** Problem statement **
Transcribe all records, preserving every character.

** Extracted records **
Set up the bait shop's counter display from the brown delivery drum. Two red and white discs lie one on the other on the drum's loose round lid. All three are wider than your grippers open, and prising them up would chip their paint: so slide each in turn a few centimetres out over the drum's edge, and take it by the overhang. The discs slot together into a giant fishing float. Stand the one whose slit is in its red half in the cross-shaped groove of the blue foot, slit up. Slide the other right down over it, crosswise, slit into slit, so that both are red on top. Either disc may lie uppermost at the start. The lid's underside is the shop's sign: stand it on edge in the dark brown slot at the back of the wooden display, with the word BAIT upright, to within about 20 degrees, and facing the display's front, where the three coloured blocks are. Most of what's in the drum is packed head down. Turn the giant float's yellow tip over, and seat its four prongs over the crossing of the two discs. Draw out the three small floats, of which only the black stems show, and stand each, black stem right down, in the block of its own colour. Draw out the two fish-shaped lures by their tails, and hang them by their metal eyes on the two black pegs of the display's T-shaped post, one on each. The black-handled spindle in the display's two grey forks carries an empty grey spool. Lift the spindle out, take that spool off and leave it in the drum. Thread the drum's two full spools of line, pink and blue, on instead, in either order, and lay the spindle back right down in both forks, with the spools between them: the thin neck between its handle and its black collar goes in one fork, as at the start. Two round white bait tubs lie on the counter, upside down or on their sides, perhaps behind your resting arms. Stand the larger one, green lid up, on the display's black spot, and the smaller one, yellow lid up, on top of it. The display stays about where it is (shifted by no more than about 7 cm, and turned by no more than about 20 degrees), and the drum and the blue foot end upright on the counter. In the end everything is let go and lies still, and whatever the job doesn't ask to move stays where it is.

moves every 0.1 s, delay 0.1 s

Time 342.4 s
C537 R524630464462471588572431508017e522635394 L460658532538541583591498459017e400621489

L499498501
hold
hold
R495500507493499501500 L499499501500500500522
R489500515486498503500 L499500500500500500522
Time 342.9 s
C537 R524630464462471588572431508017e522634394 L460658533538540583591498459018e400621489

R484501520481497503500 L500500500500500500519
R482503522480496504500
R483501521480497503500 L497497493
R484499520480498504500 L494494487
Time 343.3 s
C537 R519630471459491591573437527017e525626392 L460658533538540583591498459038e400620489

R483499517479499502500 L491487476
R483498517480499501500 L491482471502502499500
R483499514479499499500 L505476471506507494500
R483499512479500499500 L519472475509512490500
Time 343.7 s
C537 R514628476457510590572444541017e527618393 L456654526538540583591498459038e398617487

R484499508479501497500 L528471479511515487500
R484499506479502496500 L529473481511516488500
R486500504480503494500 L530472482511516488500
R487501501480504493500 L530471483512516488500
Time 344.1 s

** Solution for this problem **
Set up the bait shop's counter display from the brown delivery drum. Two red and white discs lie one on the other on the drum's loose round lid. All three are wider than your grippers open, and prising them up would chip their paint: so slide each in turn a few centimetres out over the drum's edge, and take it by the overhang. The discs slot together into a giant fishing float. Stand the one whose slit is in its red half in the cross-shaped groove of the blue foot, slit up. Slide the other right down over it, crosswise, slit into slit, so that both are red on top. Either disc may lie uppermost at the start. The lid's underside is the shop's sign: stand it on edge in the dark brown slot at the back of the wooden display, with the word BAIT upright, to within about 20 degrees, and facing the display's front, where the three coloured blocks are. Most of what's in the drum is packed head down. Turn the giant float's yellow tip over, and seat its four prongs over the crossing of the two discs. Draw out the three small floats, of which only the black stems show, and stand each, black stem right down, in the block of its own colour. Draw out the two fish-shaped lures by their tails, and hang them by their metal eyes on the two black pegs of the display's T-shaped post, one on each. The black-handled spindle in the display's two grey forks carries an empty grey spool. Lift the spindle out, take that spool off and leave it in the drum. Thread the drum's two full spools of line, pink and blue, on instead, in either order, and lay the spindle back right down in both forks, with the spools between them: the thin neck between its handle and its black collar goes in one fork, as at the start. Two round white bait tubs lie on the counter, upside down or on their sides, perhaps behind your resting arms. Stand the larger one, green lid up, on the display's black spot, and the smaller one, yellow lid up, on top of it. The display stays about where it is (shifted by no more than about 7 cm, and turned by no more than about 20 degrees), and the drum and the blue foot end upright on the counter. In the end everything is let go and lies still, and whatever the job doesn't ask to move stays where it is.

moves every 0.1 s, delay 0.1 s

Time 342.4 s
C537 R524630464462471588572431508017e522635394 L460658532538541583591498459017e400621489

L499498501
hold
hold
R495500507493499501500 L499499501500500500522
R489500515486498503500 L499500500500500500522
Time 342.9 s
C537 R524630464462471588572431508017e522634394 L460658533538540583591498459018e400621489

R484501520481497503500 L500500500500500500519
R482503522480496504500
R483501521480497503500 L497497493
R484499520480498504500 L494494487
Time 343.3 s
C537 R519630471459491591573437527017e525626392 L460658533538540583591498459038e400620489

R483499517479499502500 L491487476
R483498517480499501500 L491482471502502499500
R483499514479499499500 L505476471506507494500
R483499512479500499500 L519472475509512490500
Time 343.7 s
C537 R514628476457510590572444541017e527618393 L456654526538540583591498459038e398617487

R484499508479501497500 L528471479511515487500
R484499506479502496500 L529473481511516488500
R486500504480503494500 L530472482511516488500
R487501501480504493500 L530471483512516488500
Time 344.1 s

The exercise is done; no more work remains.